Once the reference microphone is selected, the selected reference microphone and associated TDOA values (with or without all of the microphones participating) is used in the calculation of the spatial coordinates of the acoustic source of the audio event, thereby localizing the acoustic source, or in other signal processing applications. In some implementations, the localization calculations may use a Valin-Michaud-Rouat-Letourneau (VMRL) direction finding algorithm to increase robustness and accuracy.
This process is repeated for subsequent audio events, resulting in different microphones being used as the reference microphone for different acoustic sources. The techniques greatly improve the robustness of acoustic source localization. Problems associated with interference from reverberation, occlusion, physical damage, or general malfunctioning are reduced or eliminated.
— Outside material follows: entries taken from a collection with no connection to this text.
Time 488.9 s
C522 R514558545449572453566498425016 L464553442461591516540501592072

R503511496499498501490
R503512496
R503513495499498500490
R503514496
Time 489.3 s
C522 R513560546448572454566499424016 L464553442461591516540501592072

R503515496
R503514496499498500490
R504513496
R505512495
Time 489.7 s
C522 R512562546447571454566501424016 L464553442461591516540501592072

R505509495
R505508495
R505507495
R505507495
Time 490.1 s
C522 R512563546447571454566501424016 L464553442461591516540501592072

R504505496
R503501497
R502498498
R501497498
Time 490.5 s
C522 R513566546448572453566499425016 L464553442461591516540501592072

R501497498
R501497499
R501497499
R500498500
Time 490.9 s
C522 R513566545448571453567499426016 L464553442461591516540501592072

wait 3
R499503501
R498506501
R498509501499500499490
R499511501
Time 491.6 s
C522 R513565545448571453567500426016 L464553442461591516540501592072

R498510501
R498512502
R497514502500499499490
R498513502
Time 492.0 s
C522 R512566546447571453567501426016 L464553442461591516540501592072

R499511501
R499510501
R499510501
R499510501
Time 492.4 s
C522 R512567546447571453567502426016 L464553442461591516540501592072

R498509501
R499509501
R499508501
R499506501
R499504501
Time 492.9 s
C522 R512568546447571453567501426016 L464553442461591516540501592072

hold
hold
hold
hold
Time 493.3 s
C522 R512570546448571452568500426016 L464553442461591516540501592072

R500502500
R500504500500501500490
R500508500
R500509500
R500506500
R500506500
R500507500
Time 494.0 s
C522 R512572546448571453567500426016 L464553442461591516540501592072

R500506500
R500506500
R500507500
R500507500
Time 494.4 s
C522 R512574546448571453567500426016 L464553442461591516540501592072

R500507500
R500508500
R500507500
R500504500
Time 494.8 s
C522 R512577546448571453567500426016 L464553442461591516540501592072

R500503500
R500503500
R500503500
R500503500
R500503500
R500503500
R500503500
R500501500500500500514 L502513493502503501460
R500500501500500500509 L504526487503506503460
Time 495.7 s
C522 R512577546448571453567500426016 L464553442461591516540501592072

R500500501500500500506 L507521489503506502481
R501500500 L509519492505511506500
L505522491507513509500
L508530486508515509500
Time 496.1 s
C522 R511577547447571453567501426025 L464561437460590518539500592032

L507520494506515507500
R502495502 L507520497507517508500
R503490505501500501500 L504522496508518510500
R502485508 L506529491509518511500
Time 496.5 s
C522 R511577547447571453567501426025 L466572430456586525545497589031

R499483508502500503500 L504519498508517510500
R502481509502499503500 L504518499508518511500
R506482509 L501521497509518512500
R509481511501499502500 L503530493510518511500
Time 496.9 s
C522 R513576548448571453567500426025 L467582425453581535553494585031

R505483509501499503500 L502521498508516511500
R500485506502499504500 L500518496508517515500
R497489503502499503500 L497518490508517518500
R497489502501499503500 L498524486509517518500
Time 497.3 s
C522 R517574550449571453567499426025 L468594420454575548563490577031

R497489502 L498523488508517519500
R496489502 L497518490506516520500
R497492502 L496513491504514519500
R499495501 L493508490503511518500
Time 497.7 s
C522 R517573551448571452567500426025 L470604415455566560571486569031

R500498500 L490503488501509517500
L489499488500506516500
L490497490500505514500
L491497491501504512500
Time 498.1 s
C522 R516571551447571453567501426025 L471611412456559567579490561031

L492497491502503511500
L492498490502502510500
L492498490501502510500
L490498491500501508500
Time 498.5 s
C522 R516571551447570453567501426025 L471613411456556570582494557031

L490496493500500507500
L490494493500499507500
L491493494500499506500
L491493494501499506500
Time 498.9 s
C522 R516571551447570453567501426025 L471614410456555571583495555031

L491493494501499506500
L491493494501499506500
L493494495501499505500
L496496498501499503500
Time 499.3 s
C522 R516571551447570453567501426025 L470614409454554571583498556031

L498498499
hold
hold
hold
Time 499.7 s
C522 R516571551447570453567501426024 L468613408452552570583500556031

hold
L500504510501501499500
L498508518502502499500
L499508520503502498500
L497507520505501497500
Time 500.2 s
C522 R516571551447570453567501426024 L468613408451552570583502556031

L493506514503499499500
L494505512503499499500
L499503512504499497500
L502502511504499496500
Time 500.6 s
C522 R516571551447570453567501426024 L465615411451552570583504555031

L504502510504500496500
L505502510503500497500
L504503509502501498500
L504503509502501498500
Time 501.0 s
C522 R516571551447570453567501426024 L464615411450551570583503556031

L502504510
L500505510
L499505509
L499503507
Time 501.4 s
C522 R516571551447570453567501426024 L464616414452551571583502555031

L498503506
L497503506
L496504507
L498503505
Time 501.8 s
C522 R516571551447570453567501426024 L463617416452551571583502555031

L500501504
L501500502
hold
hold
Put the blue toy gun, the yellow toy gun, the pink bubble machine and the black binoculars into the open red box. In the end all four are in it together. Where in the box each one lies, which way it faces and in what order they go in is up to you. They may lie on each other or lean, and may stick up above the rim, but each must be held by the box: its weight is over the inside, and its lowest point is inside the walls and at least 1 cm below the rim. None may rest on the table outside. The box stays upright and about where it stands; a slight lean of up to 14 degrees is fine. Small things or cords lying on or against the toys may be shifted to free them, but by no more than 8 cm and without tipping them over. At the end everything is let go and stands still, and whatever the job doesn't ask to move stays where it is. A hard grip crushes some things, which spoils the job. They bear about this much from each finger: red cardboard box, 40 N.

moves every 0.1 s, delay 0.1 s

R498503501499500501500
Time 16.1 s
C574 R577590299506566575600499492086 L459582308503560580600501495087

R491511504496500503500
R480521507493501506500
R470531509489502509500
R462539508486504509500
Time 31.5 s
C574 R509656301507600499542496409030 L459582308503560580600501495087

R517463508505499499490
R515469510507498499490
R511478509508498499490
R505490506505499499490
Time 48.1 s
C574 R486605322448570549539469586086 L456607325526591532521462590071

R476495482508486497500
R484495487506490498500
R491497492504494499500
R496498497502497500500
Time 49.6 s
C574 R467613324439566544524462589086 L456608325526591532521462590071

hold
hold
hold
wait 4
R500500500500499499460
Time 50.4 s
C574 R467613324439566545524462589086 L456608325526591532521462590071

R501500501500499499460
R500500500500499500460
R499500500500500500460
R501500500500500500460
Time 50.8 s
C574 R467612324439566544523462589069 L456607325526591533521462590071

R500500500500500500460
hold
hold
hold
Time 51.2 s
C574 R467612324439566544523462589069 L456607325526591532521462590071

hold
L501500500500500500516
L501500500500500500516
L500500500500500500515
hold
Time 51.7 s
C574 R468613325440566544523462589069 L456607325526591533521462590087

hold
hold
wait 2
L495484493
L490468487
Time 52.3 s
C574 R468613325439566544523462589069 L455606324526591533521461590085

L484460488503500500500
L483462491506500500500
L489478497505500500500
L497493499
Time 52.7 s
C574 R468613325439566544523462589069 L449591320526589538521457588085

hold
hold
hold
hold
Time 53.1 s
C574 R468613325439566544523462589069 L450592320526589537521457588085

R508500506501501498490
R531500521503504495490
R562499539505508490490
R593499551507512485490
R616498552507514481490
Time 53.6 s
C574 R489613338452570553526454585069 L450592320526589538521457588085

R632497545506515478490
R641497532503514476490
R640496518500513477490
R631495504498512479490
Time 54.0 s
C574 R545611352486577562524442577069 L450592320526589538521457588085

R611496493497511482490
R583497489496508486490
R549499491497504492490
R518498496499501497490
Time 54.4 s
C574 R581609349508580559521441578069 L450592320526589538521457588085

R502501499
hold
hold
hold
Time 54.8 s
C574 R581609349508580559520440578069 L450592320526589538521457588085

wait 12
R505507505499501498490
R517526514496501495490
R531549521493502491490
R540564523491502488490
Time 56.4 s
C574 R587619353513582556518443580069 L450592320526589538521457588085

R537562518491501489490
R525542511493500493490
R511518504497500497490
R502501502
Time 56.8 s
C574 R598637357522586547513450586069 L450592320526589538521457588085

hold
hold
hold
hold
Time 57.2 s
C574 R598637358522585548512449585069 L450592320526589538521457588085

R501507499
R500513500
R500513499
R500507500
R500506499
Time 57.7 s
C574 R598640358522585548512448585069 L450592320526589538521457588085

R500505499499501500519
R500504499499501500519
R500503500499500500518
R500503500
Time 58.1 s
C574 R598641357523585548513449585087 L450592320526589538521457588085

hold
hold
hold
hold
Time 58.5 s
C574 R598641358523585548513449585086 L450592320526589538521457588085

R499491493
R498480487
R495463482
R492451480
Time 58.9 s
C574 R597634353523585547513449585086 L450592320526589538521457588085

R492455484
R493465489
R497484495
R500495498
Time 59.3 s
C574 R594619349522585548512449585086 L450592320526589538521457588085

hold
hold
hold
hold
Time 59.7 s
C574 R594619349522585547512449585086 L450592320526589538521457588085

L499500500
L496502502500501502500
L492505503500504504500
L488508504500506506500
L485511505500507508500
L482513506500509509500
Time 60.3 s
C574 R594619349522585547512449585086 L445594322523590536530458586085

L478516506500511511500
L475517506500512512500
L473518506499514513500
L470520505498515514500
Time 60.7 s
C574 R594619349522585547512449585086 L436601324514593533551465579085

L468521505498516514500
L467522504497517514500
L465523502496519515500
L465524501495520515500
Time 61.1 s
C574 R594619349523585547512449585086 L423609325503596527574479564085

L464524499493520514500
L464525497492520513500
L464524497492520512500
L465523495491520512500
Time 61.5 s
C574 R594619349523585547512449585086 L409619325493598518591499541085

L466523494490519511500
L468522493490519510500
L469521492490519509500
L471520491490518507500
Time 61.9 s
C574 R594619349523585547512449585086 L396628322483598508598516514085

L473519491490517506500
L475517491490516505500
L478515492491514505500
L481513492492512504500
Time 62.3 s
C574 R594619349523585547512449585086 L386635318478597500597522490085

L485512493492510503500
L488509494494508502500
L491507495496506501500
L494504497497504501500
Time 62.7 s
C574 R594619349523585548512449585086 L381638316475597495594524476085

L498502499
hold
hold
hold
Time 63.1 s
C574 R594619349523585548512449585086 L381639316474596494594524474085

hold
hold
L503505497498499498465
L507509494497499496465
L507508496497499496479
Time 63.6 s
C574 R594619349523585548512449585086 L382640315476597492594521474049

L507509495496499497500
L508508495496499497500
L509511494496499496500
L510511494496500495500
As shown here, the sensor node 102 incorporates or is coupled to a microphone array 104 having a plurality of microphones configured to receive acoustic signals. A ranging system 106 may also be present to provide another method of measuring the distance to objects within the room. The ranging system 106 may comprise laser range finder, acoustic range finder, optical range finder, structured light module, and so forth. The structured light module may comprise a structured light source and camera configured to determine position, topography, or other physical characteristics of the environment or objects therein based at least in part upon the interaction of structured light from the structured light source and an image acquired by the camera.
A network interface 108 may be configured to couple the sensor node 102 with other devices placed locally such as within the same room, on a local network such as within the same house or business, or remote resources such as accessed via the internet. In some implementations, components of the sensor node 102 may be distributed throughout the room and configured to communicate with one another via cabled or wireless connection.
The sensor node 102 may include a computing device 110 with one or more processors 112, one or more input/output interfaces 114, and memory 116. The memory 116 may store an operating system 118, time-difference-of-arrival (TDOA) estimation module 120, and TDOA-based localization module 122. In some implementations, resources among a plurality of computing devices 110 may be shared. These resources may include input/output devices, processors 112, memory 116, and so forth. The memory 116 may include computer-readable storage media (“CRSM”). The CRSM may be any available physical media accessible by a computing device to implement the instructions stored thereon. CRSM may include, but is not limited to, random access memory (“RAM”), read-only memory (“ROM”), electrically erasable programmable read-only memory (“EEPROM”), flash memory or other memory technology, compact disk read-only memory (“CD-ROM”), digital versatile disks (“DVD”) or other optical disk storage, magnetic cassettes, magnetic tape, magnetic disk storage or other magnetic storage devices, or any other medium which can be used to store the desired information and which can be accessed by a computing device.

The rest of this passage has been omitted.